Another big focus of the neighborhood is the newly pedestrianized Great Highway, which runs along Ocean Beach. Closed to cars during the pandemic, the Great Highway is now permanently open to only pedestrians on weekends, after San Francisco residents voted by a wide margin against allowing cars back on the road. That has made the neighborhood even more walkable, and has drawn people from other parts of town.
“There’s a lot of really cute cafes and restaurants and stores,” said Matt Jagedao, 23, who lives downtown and was joining a co-worker for a walk along the Great Highway. “SoMa doesn’t really have that. It’s a little more laid-back, which I think is really nice.”
Claire Fahy is an editorial assistant for The New York Times who covers breaking news and general assignment stories. She grew up in San Francisco.
If you read one story, make it this
Liberal prosecutors are revisiting police killings, but so far they have charged few officers.
Where we’re traveling
Today’s tip comes from Clarice Stasz, who lives in Petaluma:
“With summer upon us, I look forward to a concert at the Green Music Center, located on the Sonoma State University campus. Inspired by Tanglewood, the hall’s back wall opens so attendees can sit on the sloped lawn while picnicking, drinking local wines and even dancing. A large screen provides a close-up of the performers onstage. Those preferring less nature sit inside to enjoy the exceptional acoustics.
The programming appeals to the diversity of the North Bay. This season includes Buddy Guy, Nickel Creek and Los Huracanes del Norte. I’m excited about music from all nine Star Wars movies, played by the resident Santa Rosa Symphony. Encouraged to come dressed in character, I expect to join a bevy of Princess Leias with cinnamon-bun hair additions. The regular season features similar variety, from singer-songwriters to Renée Fleming and the Jazz at Lincoln Center Orchestra. Since the Green Center opened, I no longer go to The City (SF) for musical excellence. There is culture in the ’burbs!”
Tell us about your favorite places to visit in California. Email your suggestions to CAtoday@nytimes.com. We’ll be sharing more in upcoming editions of the newsletter.
Tell us
We’re almost halfway through 2023! What are the best things that have happened to you so far this year? What have been your wins? Or your unexpected joys, big or small?
Tell me at CAToday@nytimes.com.
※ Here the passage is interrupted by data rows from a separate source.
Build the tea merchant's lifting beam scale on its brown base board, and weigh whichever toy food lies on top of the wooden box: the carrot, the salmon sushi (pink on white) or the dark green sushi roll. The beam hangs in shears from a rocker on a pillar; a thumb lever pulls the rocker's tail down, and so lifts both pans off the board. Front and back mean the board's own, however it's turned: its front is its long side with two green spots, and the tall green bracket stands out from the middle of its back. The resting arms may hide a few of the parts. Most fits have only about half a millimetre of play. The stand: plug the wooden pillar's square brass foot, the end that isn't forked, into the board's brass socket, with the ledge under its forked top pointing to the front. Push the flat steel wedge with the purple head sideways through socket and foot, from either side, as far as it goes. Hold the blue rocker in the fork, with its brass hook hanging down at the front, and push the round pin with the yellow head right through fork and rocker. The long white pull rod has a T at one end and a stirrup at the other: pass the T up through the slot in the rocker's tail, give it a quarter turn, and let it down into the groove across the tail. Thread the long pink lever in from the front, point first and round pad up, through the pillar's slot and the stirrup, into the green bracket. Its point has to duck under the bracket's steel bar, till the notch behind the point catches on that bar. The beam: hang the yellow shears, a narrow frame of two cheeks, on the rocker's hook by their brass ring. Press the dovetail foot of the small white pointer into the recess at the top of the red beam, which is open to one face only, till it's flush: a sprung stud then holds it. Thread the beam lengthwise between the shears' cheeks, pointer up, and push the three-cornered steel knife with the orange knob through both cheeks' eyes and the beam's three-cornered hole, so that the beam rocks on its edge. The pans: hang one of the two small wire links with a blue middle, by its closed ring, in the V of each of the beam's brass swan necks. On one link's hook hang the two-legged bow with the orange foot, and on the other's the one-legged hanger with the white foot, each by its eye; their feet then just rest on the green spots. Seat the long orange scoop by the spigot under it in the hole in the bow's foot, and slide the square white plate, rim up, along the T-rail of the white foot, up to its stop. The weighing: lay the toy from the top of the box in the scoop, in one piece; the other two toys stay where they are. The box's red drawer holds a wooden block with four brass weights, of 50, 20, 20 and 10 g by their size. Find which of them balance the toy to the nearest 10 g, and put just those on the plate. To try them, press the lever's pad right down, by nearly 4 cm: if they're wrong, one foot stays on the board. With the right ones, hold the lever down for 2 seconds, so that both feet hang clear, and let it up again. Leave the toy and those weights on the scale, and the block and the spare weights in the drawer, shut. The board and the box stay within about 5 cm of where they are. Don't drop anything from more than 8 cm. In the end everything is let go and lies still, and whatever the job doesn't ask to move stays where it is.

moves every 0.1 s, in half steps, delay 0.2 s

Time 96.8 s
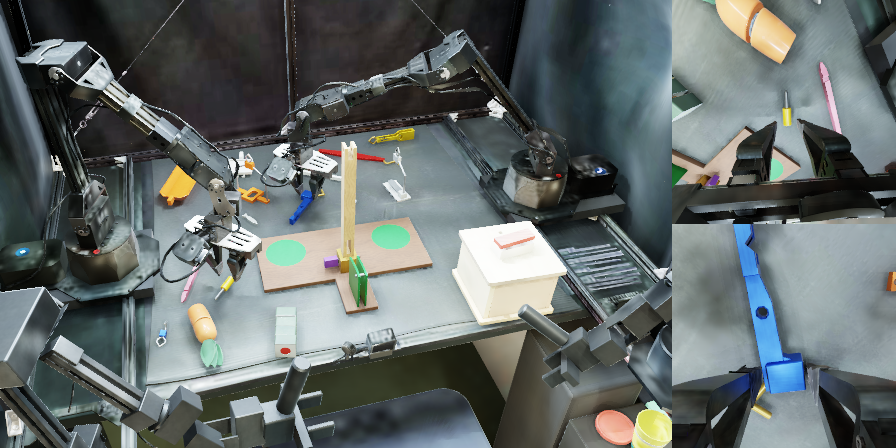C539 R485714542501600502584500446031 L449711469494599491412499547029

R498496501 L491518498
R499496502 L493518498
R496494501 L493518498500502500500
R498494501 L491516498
Please include your full name and the city where you live.
And before you go, some good news
What’s hiding in your Notes app?
My colleagues recently asked readers to share the chaotic, beautiful mess stored in the notepads on their iPhones, inspired by a TikTok trend in which users share their Notes app screenshots to reveal more peculiar, less shielded versions of themselves than what they’d typically post on Twitter or Instagram.
I’ll let my colleague Madeline Malone Kircher tell you what we learned:
Notes is mostly an unstructured brain dump, a destination for the random thoughts we offload while we’re in the middle of something else.
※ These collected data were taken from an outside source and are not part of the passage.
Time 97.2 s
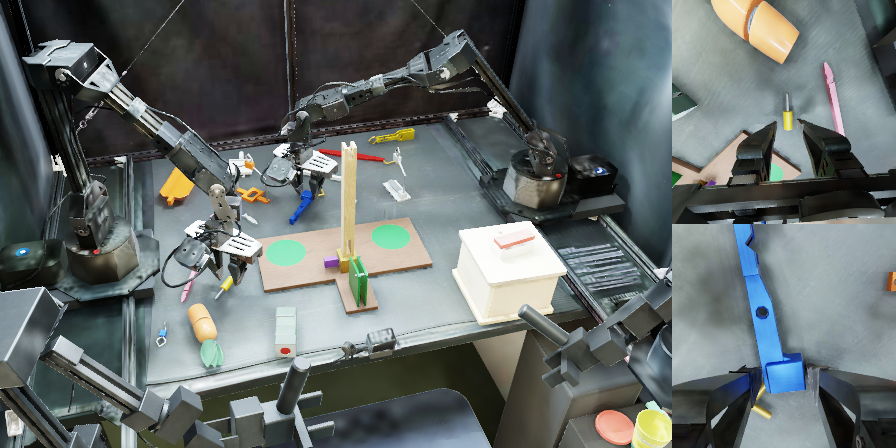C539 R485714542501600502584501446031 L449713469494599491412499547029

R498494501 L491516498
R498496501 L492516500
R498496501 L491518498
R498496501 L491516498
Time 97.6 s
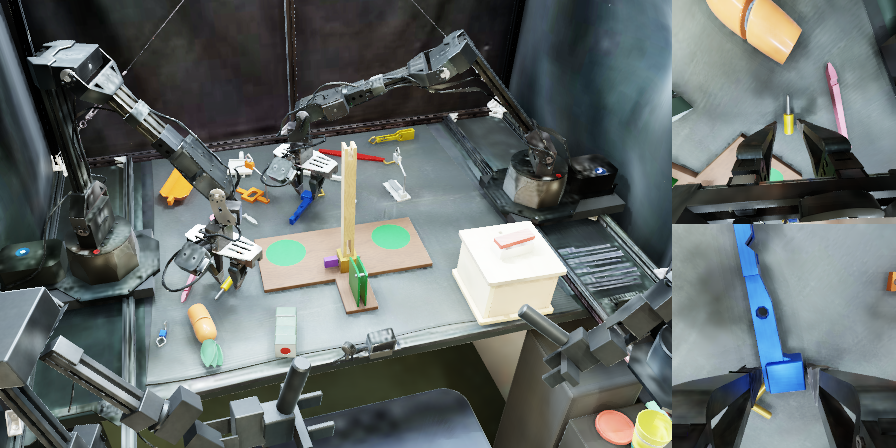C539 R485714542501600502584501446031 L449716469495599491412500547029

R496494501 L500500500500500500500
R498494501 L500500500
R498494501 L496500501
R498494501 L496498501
A reader named Hillary shared a list of nonsense words overheard at a conference, including “forethoughtful,” “planfully” and “applicationize.” In his Notes app, Mark wrote a sentence to illustrate the meaning of the word “fugacious” (adj. tending to disappear): “I had a fugacious look at that bird before it dove into thick brush, never to be seen again by me.”
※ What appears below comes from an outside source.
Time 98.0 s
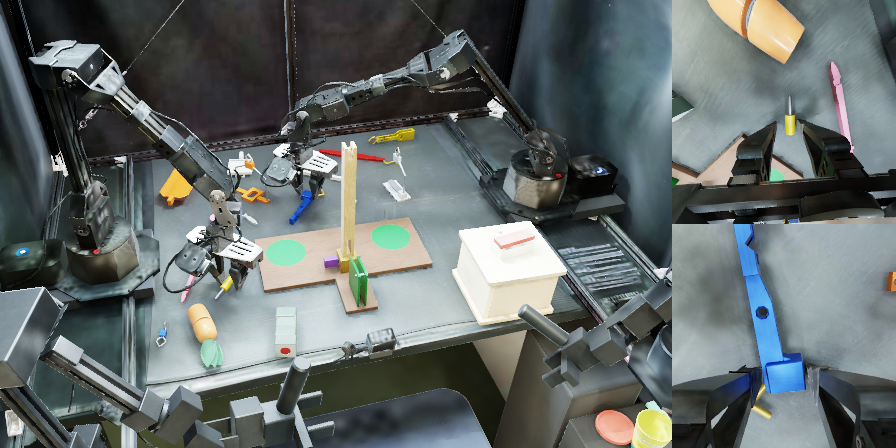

Even the most mundane stuff in Notes can be a kind of time capsule. One of the most touching notes we got was from Janet, who sent her play-by-play for Thanksgiving in 2020. She had tomato bisque and a salad with a pepper jelly vinaigrette (yum!) before 5:30 cocktails and a family Zoom. The big turkey dinner, which was just for two, still took days of preparation: She made the pie crusts on Tuesday, the bisque on Wednesday and the stuffing on Thursday.
Barbara found a note from six years ago with the title “REMEMBER.” The listed items were “Whole order 40, Bus 6402” and “Be happy be nice be grateful.” She said she did not have any idea why she wrote the first two. But the last one, at least, is not such a bad thing for all of us to try to remember.
Thanks for reading. We’ll be back on Monday.